Nearly $100m a year on three product lines that don’t use ARM Holdings’ cores, or require ARM’s involvement in engineering or manufacturing, only the instruction set seems fair to me.

[-] cybersandwich@lemmy.world 15 points 11 months ago

When you put it that way, Apple may be getting ripped off!

[-] vzq@lemmy.blahaj.zone 18 points 11 months ago

Reminder: Apple is not buying the chips from ARM. They are licensing the IP, and using it as a basis to create their own designs, then paying someone else (TSMC) to have them manufactured.

I’m not sure this is such a bad deal for ARM. There are no per-unit costs for them here.

[-] conciselyverbose@kbin.social 9 points 11 months ago

Ignoring that Apple's chips as laptop flagships have pretty much singlehandedly changed the perception on their viability for actual computers, how much of ARM's work are they actually using?

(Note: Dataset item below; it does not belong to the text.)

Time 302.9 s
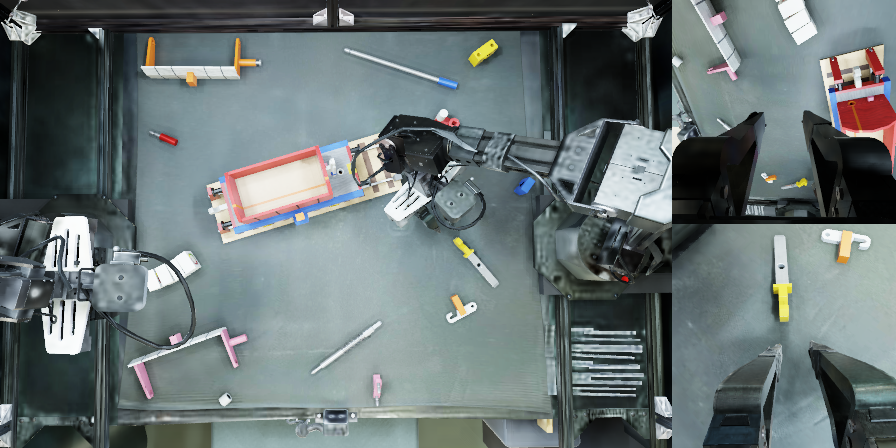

They design their own chips that are meaningfully ahead of ARM's. I understand that their contract allows them pretty broad access to IP, but are we sure they'd be that much worse off (especially compared to ARM) if this deal wasn't signed and Apple put the investment into a different instruction set?

Hell, they built most of the smartphone and tablet market. Are we sure ARM would even be relevant without Apple's weight?

[-] kirklennon@kbin.social 6 points 11 months ago

how much of ARM's work are they actually using?

Apple doesn't use Arm's designs for their chips. They have a license to the Instruction Set Architecture (ISA) and use that to make their own designs.

[-] conciselyverbose@kbin.social 1 points 11 months ago

My understanding was that their right are pretty broad and that they could basically use official designs, fully custom designs, or anything in between.

My question is whether they adopt any design elements from ARM (whether modified or not) or if it's completely an implementation of the instruction set from scratch.

[-] mmmmmsoup@lemmy.today 3 points 11 months ago

RISC-V is within the next decade anyway

[-] SecretPancake@feddit.de 3 points 11 months ago

They agreed to this deal. What’s the news?

[-] Xepher@lemm.ee 2 points 11 months ago

Sounds like Apple got a pretty good deal. I wonder what other manufacturers pay for the licensing fees.

[-] ultratiem@lemmy.ca 5 points 11 months ago* (last edited 11 months ago)

They always get a “pretty good deal.” Goes far back as the iPod when Apple was changing the entire face of music. Same with the Apple Card and the banks they use.

It’s almost like Apple hires competent negotiators while everyone else is like so wErE dO I SIgN hue dur.

Case in point: https://9to5mac.com/2023/11/29/apple-arm-licensing-revenue/

[-] Thekingoflorda@lemmy.world 3 points 11 months ago

Doesn’t it have more to do with their seize and loyal userbase?

[-] LifeInOregon@lemmy.world 4 points 11 months ago

Most manufacturers don’t license the instruction set, only the Cortex core designs. Those licensing fees are actually lower than the instruction set.